C. Cramerella - Feny Amini
C. Cramerella - Feny Amini
Indonesia telah tercatat sebagai negara penghasil kakao terbesar nomor tiga di
dunia, sehingga produk kakaonya tidak diragukan lagi di kancah perdagangan
internasional. Tetapi, ada salah satu kendala dalam pengembangan budidaya tanaman
kakao yang dapat menurunkan kuantitas dan kualitas produk yaitu serangan hama
penggerek buah kakao atau yang dikenal dengan PBK.
Kerusakan buah kakao disebabkan oleh larva PBK dengan cara membuat liang
gerekan di bawah kulit buah dan di antara biji serta memakan daging buah. Pada buah
yang relatif muda, hal itu menyebabkan biji melekat pada kulit buah dan melekat satu
sama lain, sedang pada buah matang tidak menimbulkan kerusakan berarti pada biji tapi
dapat menurunkan mutu biji. Gerekan pada buah muda menyebabkan biji tidak
berkembang, lebih-lebih apabila terjadi perusakan pada saluran makanan yang menuju
biji (Wardojo, 1984). Sedangkan menurut Lim (1984) serangan larva PBK pada buah
bagian anterior akan menyebabkan kerusakan lebih serius terhadap perkembangan biji
atau bahkan menyebabkan pembusukan (Lim, 1984).

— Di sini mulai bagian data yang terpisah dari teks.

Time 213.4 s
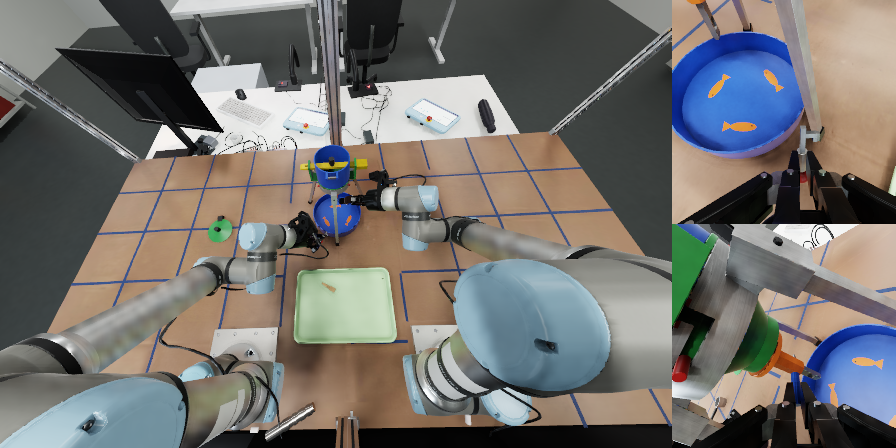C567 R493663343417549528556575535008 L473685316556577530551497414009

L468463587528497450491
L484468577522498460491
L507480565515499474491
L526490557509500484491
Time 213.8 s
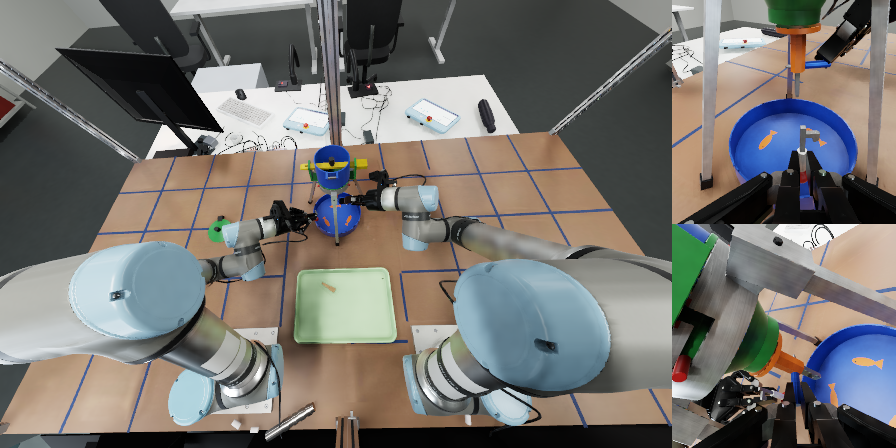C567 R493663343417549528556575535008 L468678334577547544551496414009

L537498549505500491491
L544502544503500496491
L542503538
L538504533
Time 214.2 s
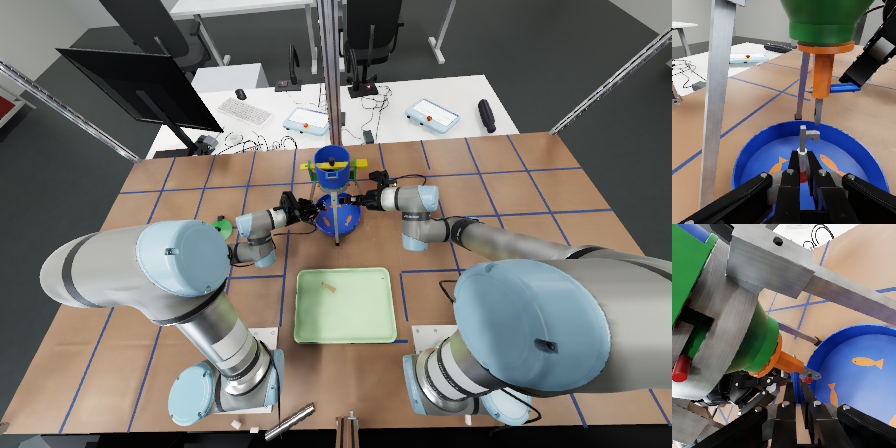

Gejala serangan PBK mengakibatkan buah kakao berwarna agak jingga atau
pucat keputihan, buah menjadi lebih berat dan bila diguncang tidak terdengar suara
ketukan antara biji dengan dinding buah. Hal itu terjadi karena timbulnya lendir dan
kotoran pada daging buah dan rusaknya biji-biji di dalam buah. Kerusakan daging buah
akibat serangan PBK disebabkan oleh enzim heksokinase, malate dehidrogenase,
fluorescent esterase dan malic polymorphisme yang disekresikan oleh PBK (Suparno,
2009).
Tetapi jika dibandingkan dengan Triwulan IV tahun 2013, terjadi penurunan luas
serangan serta tingkat serangan hama ini, seperti pada Tabel 2. Luas serangan pada TW
IV 2013 tercatat 432.25 Ha mengalami penurunan menjadi 422.22 Ha pada TW I 2014.

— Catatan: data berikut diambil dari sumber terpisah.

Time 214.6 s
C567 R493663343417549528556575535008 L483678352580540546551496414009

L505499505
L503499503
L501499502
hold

Begitu pula tingkat serangan hama ini pada TW I 2014 juga mengalami penurunan
sebesar 0.99%.
TEKNIK PENGENDALIAN
Salah satu faktor yang mempengaruhi fluktuasi serangan hama PBK adalah luas
pengendalian serta teknik pengendalian yang diterapkan. Pada TW I ini, tercatat luas
serangan adalah 422.22 Ha sedangkan luas pengendalian yang dilakukan sebesar
272.32 Ha. Jadi hanya sekitar 64.50% kebun terserang yang dilakukan pengendalian
(Tabel 3). Tentunya hal ini sangat mempengaruhi keberadaan hama di lapang.
Tabel 3. Perbandingan Luas serangan dan Luas pengendalian PBK
No Nama OPT Perbandingan Persentase LP : LS
Luas Serangan Luas Pengendalian Rasio Pengendalian
1 Conopomorpha cramerella 422.22 272.32 64.50%
(Sumber: Bidang Proteksi BBPPTP Surabaya, 2014)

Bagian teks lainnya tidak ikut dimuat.